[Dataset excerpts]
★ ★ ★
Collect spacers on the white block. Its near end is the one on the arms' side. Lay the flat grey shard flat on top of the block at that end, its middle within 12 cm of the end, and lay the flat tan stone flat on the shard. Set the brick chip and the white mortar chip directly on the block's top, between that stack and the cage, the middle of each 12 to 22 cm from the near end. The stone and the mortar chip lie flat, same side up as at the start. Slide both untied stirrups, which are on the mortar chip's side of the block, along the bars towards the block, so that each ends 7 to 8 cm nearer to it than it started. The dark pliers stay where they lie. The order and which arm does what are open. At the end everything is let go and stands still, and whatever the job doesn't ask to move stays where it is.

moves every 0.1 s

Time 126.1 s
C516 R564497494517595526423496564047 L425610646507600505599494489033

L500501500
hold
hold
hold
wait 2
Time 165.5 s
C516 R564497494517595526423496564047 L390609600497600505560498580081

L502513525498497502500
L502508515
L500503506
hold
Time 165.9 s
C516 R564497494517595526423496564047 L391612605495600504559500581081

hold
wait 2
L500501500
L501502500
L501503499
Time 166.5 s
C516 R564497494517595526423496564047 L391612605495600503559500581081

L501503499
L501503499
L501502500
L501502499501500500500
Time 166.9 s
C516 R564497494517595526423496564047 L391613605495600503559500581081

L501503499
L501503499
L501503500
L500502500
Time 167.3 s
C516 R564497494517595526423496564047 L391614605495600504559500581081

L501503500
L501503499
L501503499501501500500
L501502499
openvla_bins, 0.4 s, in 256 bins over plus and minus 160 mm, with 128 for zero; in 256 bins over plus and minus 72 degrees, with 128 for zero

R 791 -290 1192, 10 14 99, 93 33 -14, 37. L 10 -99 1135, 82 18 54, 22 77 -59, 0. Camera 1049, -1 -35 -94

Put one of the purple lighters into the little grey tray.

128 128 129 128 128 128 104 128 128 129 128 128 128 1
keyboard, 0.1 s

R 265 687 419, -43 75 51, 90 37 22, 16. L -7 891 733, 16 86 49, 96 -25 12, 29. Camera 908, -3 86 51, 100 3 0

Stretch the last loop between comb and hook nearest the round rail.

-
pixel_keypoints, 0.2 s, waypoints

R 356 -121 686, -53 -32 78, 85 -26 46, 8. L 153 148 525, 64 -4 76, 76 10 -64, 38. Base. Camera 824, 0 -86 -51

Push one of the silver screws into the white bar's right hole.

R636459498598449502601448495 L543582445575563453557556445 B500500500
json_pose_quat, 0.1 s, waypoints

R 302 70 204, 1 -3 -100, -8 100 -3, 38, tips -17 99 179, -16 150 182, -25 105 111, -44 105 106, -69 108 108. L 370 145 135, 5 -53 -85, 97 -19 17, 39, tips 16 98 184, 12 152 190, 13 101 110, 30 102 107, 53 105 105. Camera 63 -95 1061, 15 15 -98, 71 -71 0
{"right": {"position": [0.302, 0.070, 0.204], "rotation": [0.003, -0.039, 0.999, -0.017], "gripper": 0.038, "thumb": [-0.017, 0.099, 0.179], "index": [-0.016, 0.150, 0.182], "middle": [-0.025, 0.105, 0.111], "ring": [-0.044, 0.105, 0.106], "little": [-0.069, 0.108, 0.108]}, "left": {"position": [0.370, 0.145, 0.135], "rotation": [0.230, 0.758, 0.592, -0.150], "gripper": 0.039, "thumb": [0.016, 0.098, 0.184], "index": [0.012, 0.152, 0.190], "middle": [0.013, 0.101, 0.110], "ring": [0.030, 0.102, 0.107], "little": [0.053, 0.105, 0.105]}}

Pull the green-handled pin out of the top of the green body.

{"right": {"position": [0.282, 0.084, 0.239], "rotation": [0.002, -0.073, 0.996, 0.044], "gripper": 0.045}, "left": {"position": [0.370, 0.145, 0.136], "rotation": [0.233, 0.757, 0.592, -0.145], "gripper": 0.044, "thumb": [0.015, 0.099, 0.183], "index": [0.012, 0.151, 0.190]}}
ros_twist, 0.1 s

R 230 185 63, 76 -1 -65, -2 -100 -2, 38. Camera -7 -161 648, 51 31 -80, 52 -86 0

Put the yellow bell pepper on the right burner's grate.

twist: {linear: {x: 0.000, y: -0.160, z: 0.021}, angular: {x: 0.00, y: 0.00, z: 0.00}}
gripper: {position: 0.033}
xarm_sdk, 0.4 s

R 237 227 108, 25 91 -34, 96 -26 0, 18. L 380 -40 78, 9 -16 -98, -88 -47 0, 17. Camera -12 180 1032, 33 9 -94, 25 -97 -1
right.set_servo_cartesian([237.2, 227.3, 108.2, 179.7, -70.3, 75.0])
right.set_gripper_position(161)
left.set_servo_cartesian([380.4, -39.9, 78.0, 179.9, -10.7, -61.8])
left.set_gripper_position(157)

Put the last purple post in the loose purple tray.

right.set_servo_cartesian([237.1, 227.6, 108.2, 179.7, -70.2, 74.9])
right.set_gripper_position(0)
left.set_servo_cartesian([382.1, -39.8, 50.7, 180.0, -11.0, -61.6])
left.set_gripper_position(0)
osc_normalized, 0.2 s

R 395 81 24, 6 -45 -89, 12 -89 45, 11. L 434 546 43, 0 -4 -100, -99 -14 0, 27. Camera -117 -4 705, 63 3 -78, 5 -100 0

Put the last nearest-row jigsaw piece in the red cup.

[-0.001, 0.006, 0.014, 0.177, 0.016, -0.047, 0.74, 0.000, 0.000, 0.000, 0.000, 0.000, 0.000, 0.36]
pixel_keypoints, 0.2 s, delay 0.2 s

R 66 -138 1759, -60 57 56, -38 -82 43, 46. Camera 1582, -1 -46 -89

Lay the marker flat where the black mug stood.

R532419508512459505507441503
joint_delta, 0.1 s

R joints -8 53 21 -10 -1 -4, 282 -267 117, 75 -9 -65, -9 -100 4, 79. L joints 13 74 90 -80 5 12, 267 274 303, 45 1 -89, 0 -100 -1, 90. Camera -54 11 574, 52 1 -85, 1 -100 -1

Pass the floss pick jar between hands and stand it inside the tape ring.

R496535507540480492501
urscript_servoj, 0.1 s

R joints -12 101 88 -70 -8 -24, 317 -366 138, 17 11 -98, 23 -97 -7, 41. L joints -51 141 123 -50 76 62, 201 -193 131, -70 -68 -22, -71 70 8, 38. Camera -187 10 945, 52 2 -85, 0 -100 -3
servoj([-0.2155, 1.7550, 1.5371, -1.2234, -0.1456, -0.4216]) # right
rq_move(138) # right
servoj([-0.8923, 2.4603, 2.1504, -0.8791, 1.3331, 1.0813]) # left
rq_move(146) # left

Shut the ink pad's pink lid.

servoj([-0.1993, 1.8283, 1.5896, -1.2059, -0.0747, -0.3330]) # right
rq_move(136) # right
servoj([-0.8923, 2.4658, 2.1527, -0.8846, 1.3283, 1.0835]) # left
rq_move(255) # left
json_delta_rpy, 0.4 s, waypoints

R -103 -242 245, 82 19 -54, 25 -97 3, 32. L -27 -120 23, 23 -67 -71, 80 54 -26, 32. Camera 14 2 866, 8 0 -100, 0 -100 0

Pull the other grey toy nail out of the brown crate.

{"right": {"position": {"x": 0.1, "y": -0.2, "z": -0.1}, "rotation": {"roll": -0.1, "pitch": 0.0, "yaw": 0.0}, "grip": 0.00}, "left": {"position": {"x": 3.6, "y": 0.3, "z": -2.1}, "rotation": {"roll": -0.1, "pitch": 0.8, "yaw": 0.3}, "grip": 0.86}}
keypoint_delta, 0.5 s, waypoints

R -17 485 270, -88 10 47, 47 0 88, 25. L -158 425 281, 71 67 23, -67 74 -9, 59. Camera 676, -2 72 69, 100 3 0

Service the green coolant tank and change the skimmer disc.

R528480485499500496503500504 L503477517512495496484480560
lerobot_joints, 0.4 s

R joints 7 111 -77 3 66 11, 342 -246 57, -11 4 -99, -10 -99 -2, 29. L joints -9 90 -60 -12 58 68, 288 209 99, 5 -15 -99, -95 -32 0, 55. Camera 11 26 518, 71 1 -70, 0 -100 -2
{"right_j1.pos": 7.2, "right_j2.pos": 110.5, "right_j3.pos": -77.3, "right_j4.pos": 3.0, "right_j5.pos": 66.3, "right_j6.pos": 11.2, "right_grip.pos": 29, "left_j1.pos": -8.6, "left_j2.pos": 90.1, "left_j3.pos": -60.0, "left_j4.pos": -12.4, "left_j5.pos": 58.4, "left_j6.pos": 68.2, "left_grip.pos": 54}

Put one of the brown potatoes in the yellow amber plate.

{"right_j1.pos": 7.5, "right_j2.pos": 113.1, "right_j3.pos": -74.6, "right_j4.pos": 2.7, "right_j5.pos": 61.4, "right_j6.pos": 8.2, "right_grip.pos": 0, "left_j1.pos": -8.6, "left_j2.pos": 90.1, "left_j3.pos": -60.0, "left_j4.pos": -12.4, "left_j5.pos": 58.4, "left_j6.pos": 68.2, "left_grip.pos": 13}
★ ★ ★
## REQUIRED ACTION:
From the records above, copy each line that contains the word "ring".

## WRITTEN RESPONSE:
{"right": {"position": [0.302, 0.070, 0.204], "rotation": [0.003, -0.039, 0.999, -0.017], "gripper": 0.038, "thumb": [-0.017, 0.099, 0.179], "index": [-0.016, 0.150, 0.182], "middle": [-0.025, 0.105, 0.111], "ring": [-0.044, 0.105, 0.106], "little": [-0.069, 0.108, 0.108]}, "left": {"position": [0.370, 0.145, 0.135], "rotation": [0.230, 0.758, 0.592, -0.150], "gripper": 0.039, "thumb": [0.016, 0.098, 0.184], "index": [0.012, 0.152, 0.190], "middle": [0.013, 0.101, 0.110], "ring": [0.030, 0.102, 0.107], "little": [0.053, 0.105, 0.105]}}
Pass the floss pick jar between hands and stand it inside the tape ring.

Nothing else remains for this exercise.